Rank order of top 42 actives (true pEC50 > 5.5)

42 unblinded actives (true pEC₅₀ > 5.5) ranked by true potency (x) vs predicted potency (y). Red box: only 2/8 of the actual top 8 land in the predicted top 8. Blue box: only 7/24 of the actual top 24 land in the predicted top 24.

pEC₅₀ distributions: test predictions, test actuals, training set

experimental (test set 1) predicted training set (n=4,139)

Distribution of pEC₅₀: actual, predicted, and training data. Predictions clearly missed the low-end and a bit on the high-end, too.

Failure Diagnosis:

Active-enriched training + MAE-optimized stacking + positive-only NNLS created model that cannot express "this molecule really does not bind PXR."

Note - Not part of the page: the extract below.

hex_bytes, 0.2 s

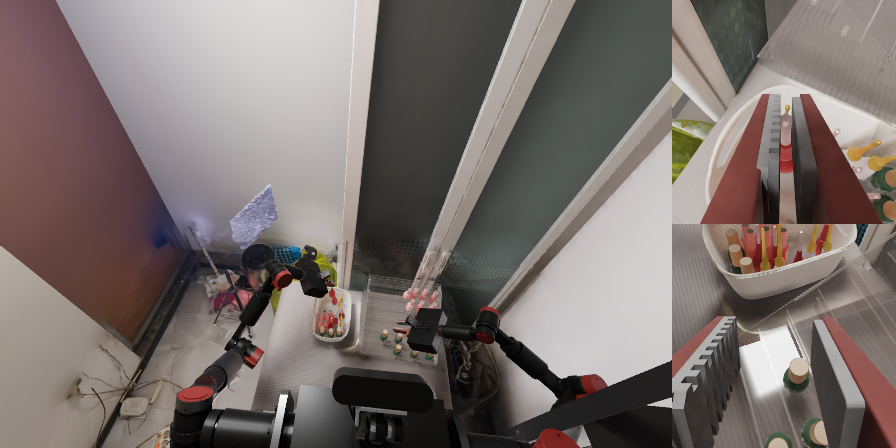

The NNLS (non-negative least squares) stack was chosen to keep ensemble weights interpretable and prevent cancellation artifacts. It also means no single head can pull a prediction down unless the base head does so — and the base heads were themselves trained on an active-heavy target distribution. There is no mechanism in the current stack to recognize and downshift true inactives, outside of the minor perturbations.

Some thoughts for Phase 2

1. Trust the training distribution One difficulty of this challenge is that the training compounds are far from the challenge compounds. However, on aggregate, the expansion analogs performed pretty similarly to the initial dose-response data. Stratifying the final ensemble to fit this distribution may help at both ends.
2. Rank-aware stack loss Replace the pure MAE-optimized NNLS objective with a blended ranking-aware loss (e.g., MAE + a pairwise rank-penalty), so the stack is explicitly rewarded for getting the ordering right, not just the absolute residuals.
3. Full-range docking perturbation Docking was applied conservatively - it was one of the last things I enabled. I concentrated on the active region, under the hypothesis that docking could help discern molecules that were partial agonists from full agonists. Perhaps it is just as, if not more effective at the low end, identifying clear non-binders that should have no activity.
4. External inactive augmentation Curated public inactives could help on the low-side of the prediction window. Earlier attempts hurt, but those attempts predate the CheMeleon representation.